Not only is the third claim unexhausted, it is also procedurally barred because, if Petitioner returned to the state courts to exhaust the claim through another motion for appropriate relief, he would face mandatory imposition of the procedural bar under N.C. Gen. Stat. § 15A-1419(a)(1), (a)(3), and (b). See Rose v. Lee, 252 F.3d 676, 683 (4th Cir. 2001) (noting that § 15A-1419 procedural bars became mandatory in 1996). Where, as here, a habeas petitioner would find his nonexhausted claim subject to a mandatory procedural bar if he returned to state court for exhaustion, the claim is barred from federal habeas review. Breard v. Pruett, 134 F.3d 615, 619 (4th Cir. 1998) (citing Coleman v. Thompson, 501 U.S. 722, 735 n.1 (1991), for proposition that unexhausted claims are barred from federal review if, upon return to state courts, those courts would find claims procedurally barred).

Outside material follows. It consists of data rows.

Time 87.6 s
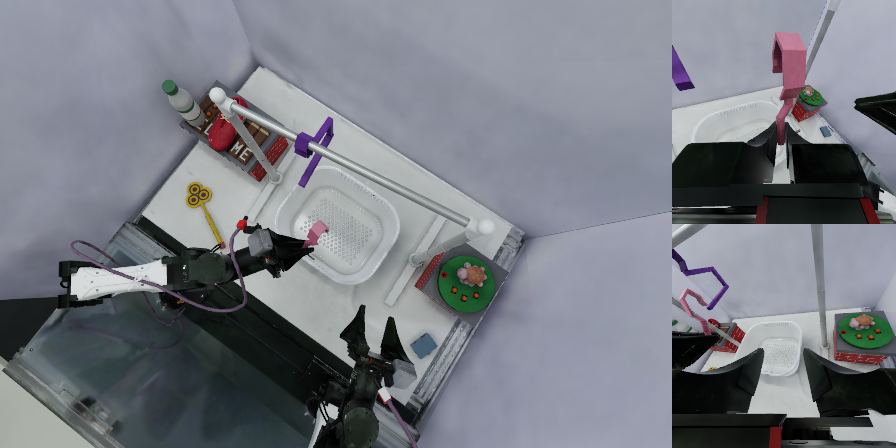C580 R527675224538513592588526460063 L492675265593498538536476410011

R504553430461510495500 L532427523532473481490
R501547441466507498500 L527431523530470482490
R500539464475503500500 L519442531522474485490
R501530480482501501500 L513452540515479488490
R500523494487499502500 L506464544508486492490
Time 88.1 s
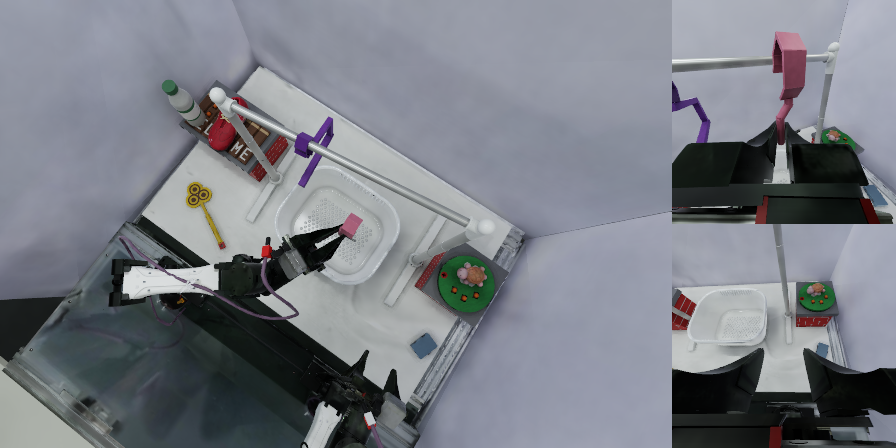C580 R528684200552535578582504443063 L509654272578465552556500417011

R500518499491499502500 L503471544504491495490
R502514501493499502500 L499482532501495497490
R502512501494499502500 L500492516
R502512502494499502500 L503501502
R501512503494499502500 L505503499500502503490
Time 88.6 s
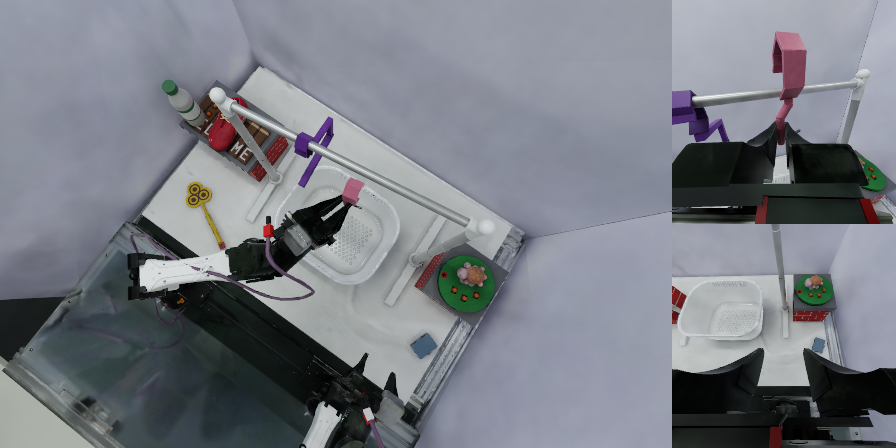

In light of this procedural bar, Petitioner must demonstrate either cause and prejudice for his procedural default or must establish that this Court's refusal to address his claim will result in a miscarriage of justice. See Longworth v. Ozmint, 377 F.3d 437, 447-48 (4th Cir. 2004). Petitioner has made no argument on this point and no grounds for excusing the default appear in the record. In fact, the record clearly reflects that Petitioner was sentenced in the presumptive range for his convictions just as the judgment states. Petitioner's habitual felon conviction was a Class C felony under North Carolina law. N.C. Gen. Stat. § 14-7.6. Given his prior record level of IV, at the time of Petitioner's sentencing, the possible range of presumptive minimum sentences was 107 to 133 months. N.C. Gen. Stat. § 15A-1340.17(c)(2007). Petitioner received a minimum term of 120 months of imprisonment, which falls solidly in the middle of that range. The Court also set the appropriate corresponding maximum sentence of 153 months under N.C. Gen. Stat. § 15A-1340(e)(2007). Petitioner thus cannot demonstrate prejudice or a miscarriage of justice, which means that his claim is procedurally barred. Alternatively, the claim lacks merit. The claim is denied for the foregoing reasons.

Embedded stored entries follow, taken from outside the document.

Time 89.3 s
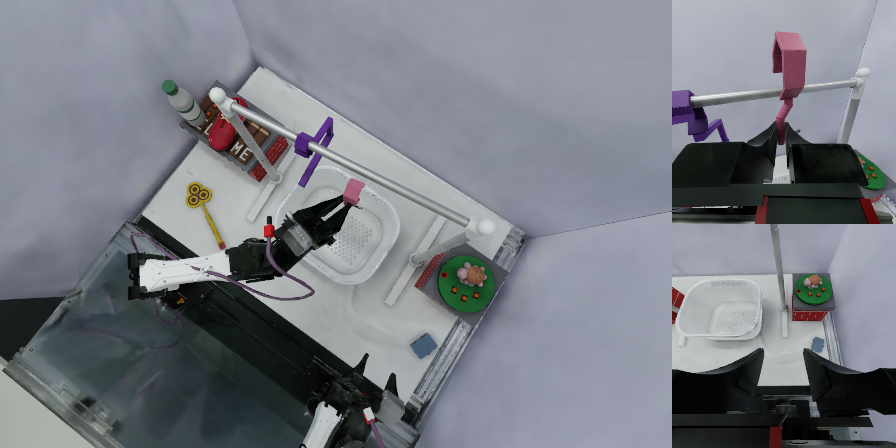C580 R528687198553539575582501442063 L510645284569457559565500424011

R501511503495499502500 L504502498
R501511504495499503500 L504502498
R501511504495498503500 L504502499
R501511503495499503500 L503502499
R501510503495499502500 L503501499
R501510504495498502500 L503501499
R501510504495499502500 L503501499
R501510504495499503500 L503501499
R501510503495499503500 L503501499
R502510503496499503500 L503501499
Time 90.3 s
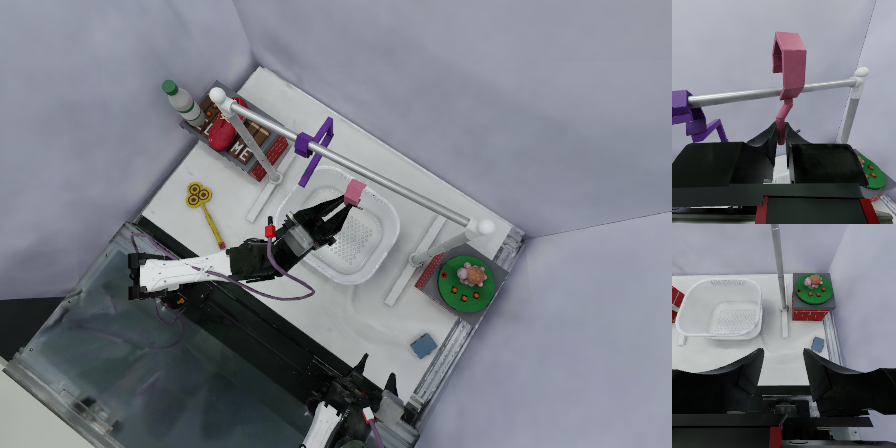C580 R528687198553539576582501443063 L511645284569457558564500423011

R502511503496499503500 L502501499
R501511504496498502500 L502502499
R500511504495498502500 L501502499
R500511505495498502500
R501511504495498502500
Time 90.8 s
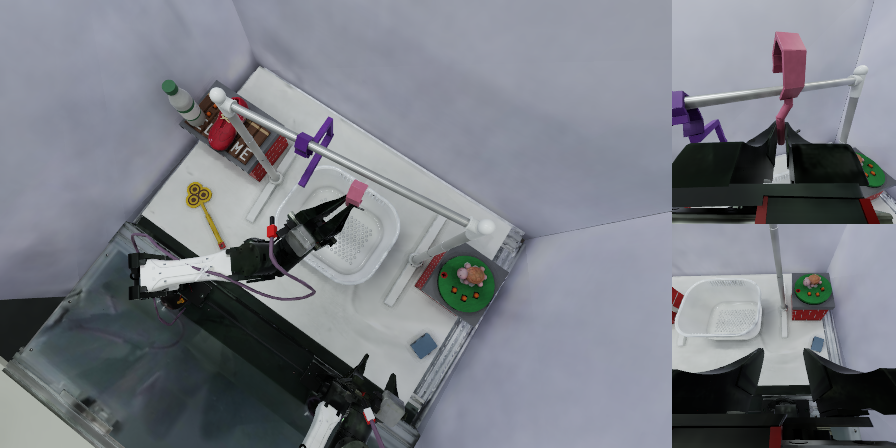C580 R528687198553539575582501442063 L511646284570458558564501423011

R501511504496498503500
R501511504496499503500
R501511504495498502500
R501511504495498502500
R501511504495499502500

This range was later revised downward effective December 1, 2009. See N.C. Gen. Stat. § 15A-1340.17(c) (2009).
As a final matter, although Petitioner has not made a formal motion for appointment of counsel or for an evidentiary hearing, he has requested both in his response brief. (Docket Entry 7 at 3-4.) Because all of his claims lack merit, no appointment of counsel or evidentiary hearing is necessary.
IT IS THEREFORE ORDERED that Respondent's Motion for Summary Judgment (Docket Entry 4) is granted, that the Habeas Petition (Docket Entry 1) is denied, and that Judgment will be entered contemporaneously with this Memorandum Opinion and Order dismissing this action.